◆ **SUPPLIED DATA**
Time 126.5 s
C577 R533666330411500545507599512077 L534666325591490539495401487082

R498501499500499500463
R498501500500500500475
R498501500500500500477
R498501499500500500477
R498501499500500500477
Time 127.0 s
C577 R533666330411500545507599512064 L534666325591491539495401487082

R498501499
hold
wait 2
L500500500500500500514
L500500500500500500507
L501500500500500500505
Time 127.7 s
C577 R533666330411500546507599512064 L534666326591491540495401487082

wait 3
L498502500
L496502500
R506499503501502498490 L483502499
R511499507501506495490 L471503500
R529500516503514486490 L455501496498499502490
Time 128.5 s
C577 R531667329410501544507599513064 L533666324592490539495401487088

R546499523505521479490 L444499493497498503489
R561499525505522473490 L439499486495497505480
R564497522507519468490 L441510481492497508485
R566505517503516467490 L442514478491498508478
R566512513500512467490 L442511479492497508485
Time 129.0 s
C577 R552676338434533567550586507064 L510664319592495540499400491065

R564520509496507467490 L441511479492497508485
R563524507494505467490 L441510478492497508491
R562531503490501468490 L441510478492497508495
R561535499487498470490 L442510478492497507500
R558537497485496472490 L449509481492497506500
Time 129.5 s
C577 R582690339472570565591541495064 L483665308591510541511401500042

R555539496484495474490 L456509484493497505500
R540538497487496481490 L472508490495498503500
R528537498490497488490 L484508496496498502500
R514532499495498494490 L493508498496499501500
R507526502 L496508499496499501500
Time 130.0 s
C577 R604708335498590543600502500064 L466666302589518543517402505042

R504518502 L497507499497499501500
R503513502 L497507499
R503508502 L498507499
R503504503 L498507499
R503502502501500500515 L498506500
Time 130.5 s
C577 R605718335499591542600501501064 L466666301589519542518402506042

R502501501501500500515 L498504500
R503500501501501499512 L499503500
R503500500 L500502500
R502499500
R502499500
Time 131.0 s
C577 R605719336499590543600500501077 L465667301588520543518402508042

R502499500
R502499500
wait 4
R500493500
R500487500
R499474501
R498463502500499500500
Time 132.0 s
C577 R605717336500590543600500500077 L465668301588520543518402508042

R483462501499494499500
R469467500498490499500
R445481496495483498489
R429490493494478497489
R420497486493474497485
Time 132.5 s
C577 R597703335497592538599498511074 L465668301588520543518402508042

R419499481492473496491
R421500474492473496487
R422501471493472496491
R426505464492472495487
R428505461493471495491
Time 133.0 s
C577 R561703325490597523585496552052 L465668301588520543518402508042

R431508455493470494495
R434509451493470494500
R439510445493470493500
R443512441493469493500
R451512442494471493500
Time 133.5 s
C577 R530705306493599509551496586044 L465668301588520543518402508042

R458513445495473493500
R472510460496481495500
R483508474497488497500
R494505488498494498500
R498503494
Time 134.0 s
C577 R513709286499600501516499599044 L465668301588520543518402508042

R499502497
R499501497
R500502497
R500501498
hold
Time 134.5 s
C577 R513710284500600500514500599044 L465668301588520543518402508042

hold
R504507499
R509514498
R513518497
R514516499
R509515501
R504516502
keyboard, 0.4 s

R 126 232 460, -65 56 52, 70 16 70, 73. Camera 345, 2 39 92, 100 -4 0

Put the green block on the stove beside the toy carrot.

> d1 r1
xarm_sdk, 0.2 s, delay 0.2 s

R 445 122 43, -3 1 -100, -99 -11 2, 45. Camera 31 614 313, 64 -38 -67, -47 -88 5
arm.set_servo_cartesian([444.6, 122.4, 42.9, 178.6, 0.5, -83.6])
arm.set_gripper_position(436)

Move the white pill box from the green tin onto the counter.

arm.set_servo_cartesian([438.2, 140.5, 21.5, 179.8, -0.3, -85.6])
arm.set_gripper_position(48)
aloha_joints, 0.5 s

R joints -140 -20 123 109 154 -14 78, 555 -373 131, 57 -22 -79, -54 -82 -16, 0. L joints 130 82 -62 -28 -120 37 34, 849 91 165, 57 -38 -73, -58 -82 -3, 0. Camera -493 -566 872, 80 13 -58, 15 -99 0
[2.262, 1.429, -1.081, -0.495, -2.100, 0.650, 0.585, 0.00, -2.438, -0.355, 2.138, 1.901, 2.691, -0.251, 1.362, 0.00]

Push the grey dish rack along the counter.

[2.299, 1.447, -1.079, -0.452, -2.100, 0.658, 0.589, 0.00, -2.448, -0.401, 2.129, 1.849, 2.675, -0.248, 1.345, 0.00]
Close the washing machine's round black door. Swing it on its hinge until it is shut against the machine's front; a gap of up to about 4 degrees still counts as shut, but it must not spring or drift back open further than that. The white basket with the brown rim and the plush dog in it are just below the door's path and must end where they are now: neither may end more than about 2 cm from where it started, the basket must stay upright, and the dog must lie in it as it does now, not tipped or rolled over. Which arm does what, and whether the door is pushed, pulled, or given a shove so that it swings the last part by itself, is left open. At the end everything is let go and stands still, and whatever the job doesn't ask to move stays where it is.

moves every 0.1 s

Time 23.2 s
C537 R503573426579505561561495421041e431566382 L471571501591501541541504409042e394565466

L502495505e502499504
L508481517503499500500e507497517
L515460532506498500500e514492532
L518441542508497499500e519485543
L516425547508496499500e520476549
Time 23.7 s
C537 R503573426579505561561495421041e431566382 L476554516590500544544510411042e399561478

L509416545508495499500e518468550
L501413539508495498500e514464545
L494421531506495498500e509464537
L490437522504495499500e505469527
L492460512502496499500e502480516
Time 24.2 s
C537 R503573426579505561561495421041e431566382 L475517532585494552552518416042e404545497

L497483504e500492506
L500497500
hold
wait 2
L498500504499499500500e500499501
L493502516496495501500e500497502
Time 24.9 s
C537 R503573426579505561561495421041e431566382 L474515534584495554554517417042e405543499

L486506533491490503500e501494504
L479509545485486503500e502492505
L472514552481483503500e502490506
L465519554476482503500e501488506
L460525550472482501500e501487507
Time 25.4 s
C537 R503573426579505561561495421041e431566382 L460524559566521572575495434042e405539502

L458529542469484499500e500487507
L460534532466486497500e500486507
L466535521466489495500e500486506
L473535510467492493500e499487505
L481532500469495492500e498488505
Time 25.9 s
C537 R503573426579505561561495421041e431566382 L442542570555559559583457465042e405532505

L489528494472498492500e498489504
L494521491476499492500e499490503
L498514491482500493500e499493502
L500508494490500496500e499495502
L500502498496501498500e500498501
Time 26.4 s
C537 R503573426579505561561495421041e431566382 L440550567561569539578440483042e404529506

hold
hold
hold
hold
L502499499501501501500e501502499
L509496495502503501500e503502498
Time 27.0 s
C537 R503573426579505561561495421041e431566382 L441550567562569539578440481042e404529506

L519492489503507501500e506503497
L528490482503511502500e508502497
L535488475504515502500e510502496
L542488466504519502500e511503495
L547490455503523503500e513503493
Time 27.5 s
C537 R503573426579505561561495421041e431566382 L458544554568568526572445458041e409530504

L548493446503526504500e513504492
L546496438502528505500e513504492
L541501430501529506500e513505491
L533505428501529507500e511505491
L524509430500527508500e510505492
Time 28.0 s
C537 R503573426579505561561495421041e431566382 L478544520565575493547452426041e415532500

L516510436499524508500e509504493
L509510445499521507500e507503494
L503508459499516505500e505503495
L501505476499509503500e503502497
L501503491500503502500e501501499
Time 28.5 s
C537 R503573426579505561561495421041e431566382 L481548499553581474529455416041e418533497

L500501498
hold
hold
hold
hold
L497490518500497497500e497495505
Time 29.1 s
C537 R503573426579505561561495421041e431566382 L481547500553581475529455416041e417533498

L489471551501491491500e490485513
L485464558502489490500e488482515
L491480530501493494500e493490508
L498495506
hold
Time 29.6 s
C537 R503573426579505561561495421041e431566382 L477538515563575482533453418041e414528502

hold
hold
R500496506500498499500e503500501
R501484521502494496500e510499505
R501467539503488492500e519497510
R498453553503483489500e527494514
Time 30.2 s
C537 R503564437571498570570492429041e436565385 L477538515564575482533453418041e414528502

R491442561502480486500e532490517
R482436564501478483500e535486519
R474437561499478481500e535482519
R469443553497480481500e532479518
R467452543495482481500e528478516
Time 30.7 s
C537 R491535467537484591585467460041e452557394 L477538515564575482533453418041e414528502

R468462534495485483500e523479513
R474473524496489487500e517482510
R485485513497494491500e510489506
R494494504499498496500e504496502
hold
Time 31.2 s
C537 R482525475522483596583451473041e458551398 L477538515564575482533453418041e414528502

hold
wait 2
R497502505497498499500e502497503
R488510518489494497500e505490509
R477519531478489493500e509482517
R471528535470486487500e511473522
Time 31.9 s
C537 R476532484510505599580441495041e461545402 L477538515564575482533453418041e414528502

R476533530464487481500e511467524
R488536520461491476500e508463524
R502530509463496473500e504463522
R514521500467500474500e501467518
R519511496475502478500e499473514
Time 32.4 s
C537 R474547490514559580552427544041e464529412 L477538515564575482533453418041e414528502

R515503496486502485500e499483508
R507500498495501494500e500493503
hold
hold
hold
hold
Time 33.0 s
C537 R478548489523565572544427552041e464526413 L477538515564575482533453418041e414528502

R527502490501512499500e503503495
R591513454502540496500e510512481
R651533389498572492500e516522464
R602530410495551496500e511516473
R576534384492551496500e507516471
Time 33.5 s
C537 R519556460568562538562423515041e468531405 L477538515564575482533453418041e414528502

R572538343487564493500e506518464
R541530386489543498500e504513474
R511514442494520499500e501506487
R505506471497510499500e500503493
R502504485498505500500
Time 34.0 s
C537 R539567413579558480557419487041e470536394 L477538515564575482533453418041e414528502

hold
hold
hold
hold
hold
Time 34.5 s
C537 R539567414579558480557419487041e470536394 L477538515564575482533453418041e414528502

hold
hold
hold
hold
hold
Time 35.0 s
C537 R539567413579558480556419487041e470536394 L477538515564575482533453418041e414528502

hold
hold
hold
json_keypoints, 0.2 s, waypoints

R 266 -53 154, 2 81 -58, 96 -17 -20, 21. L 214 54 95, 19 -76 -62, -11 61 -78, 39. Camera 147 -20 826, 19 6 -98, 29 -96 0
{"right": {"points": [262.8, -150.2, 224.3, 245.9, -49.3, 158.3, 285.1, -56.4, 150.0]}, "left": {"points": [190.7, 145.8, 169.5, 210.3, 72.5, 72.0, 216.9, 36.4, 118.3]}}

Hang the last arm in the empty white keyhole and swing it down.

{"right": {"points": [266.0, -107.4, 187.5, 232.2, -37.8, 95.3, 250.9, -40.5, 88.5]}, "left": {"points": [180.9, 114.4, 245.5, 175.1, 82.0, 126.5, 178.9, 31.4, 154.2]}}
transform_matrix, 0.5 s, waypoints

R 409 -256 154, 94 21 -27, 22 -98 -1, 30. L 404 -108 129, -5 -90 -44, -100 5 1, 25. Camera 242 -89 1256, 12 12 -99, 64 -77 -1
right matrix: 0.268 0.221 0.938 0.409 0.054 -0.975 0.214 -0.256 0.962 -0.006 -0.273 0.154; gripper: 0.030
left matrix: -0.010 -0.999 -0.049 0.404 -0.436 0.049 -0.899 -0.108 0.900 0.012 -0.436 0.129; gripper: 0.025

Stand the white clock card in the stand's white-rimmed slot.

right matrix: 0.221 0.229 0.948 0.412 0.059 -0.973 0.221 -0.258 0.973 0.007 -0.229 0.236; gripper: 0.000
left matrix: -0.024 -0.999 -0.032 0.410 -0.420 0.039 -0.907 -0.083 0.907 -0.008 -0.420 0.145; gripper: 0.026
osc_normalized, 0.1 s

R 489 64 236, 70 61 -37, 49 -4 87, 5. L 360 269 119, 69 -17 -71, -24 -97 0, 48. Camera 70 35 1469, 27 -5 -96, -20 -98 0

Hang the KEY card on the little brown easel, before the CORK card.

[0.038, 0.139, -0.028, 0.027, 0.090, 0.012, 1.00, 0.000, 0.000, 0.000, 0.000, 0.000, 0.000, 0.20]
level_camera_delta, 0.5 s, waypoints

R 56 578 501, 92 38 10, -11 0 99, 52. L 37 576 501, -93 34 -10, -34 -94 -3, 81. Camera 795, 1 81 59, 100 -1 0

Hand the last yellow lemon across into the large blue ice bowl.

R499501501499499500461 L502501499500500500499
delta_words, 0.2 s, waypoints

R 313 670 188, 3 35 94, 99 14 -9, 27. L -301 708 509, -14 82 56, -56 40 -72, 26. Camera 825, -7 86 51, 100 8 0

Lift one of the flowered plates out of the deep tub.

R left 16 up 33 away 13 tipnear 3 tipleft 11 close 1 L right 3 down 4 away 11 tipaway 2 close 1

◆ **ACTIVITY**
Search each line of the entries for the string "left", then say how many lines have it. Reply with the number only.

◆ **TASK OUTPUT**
6